Fechou a porta atrás de si e largou as chaves sobre o balcão da cozinha. Passara a semana inteira esperando ao lado do telefone, agora torcia para não ouví-lo tocar. Ele fora gentil e engraçado, mas era superficial. Ela queria alguém em quem pudesse mergulhar, afundar, deixar-se afogar. Afundou-se nos travesseiros.

Deveria ser hora de acordar, pois o sol já atravessava as cortinas e suas pálpebras. O relógio lhe dizia que estava atrasada - por que não gritara? Com o café frio do dia anterior em um copo de plástico, desceu os degraus apressada. Chegando ao hall do prédio, que não era varrido há semanas, parou por um instante. Recobrou todas as lembranças da singela despedida, ali, sobre o chão sujo, para delas despedir-se. Então seguiu, mais apressada.

Sempre achara os rostos no metrô mais profundos do que na supefície. Talvez fosse a iluminação florescente, que destaca todos os defeitos da face. Talvez fosse a mudez geral. As pessoas que falam parecem sempre fúteis, por mais que falem algo sério ou intelectual. Falar é um ato presunçoso. Os calados anônimos perdiam o encanto ao emergir das escadas da estação, discutindo freneticamente com seus celulares sob a luz do dia.

No escritório, reinava o burburinho matinal - quase um silêncio para os habituados. Caminhando pelos corredores de cabeça baixa, ela esperava que ninguém notasse sua presença. Algumas portas eram especialmente evitadas: contabilidade, marketing, e agora recursos humanos. Prometeu, mais uma vez, nunca mais sair com alguém do trabalho. Não podia mais sequer demitir-se em paz.

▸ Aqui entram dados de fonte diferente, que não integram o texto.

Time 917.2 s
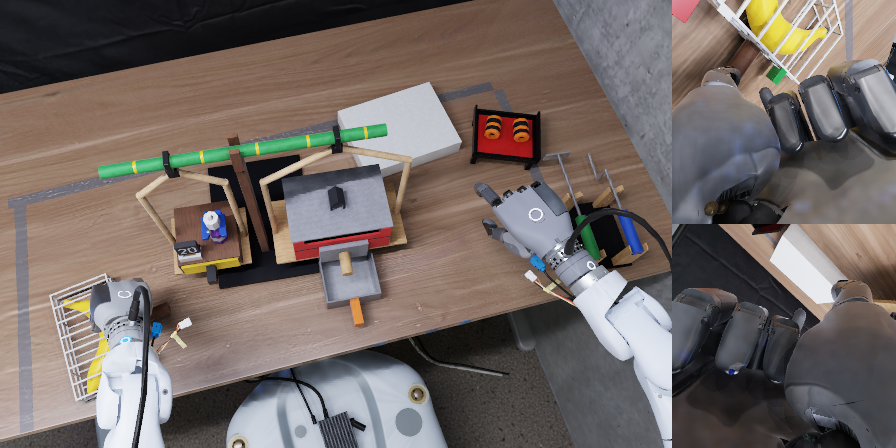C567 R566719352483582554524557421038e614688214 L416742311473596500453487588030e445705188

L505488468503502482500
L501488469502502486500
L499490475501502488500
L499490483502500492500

Segundo o calendário, fazia sete meses e treze dias desde o momento em que sentiu-se vazia. Poupou-se de contas as horas (brigara com o relógio). Fora tempo suficiente para conseguir uma promoção, mudar de apartamento e conhecer qunze caras que só a esvaziaram mais. Ou continuava tentando, ou permitia perder-se.

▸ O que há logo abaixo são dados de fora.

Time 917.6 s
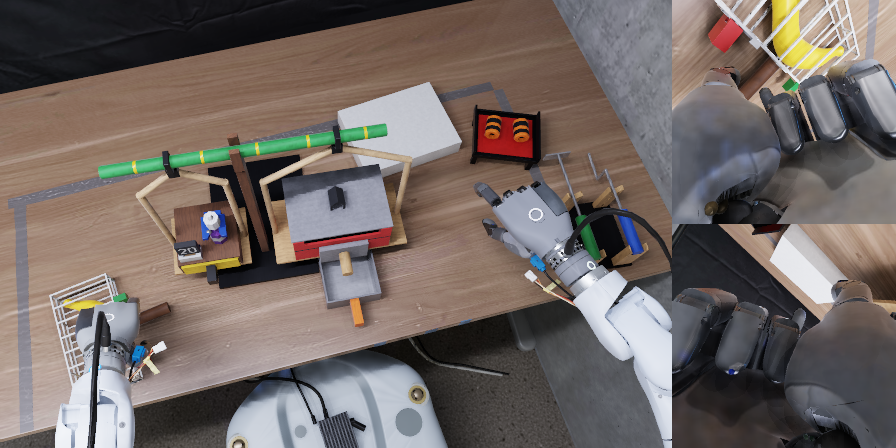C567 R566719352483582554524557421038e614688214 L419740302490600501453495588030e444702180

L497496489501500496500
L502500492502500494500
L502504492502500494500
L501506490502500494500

Deteve o olhar na janela por um instante. Haviam tirado as cortinas para lavar, portanto não era possível deixar de observar a vista. Aproximou-se lentamente e se debruçou sobre o parapeito. Seus olhos brilharam de espanto: ele estivera sempre ali. Hudson, Camila. Camila, Hudson. Não houveram palavras, nada mais foi preciso. Ela mergulhou de cabeça e deixou-se afogar.